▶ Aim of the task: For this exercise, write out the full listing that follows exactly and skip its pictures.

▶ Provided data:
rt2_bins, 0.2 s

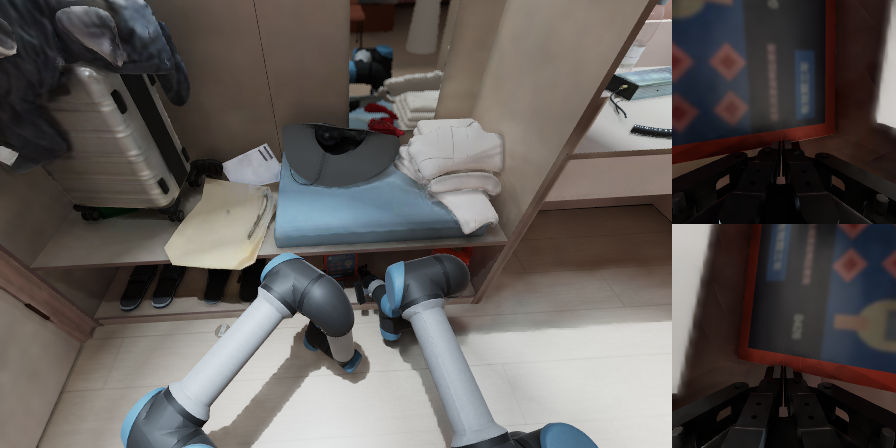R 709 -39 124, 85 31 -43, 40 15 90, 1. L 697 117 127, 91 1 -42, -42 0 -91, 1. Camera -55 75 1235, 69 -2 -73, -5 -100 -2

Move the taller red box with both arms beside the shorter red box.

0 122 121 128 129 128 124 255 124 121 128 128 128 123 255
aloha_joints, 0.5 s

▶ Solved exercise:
rt2_bins, 0.2 s

R 709 -39 124, 85 31 -43, 40 15 90, 1. L 697 117 127, 91 1 -42, -42 0 -91, 1. Camera -55 75 1235, 69 -2 -73, -5 -100 -2

Move the taller red box with both arms beside the shorter red box.

0 122 121 128 129 128 124 255 124 121 128 128 128 123 255
aloha_joints, 0.5 s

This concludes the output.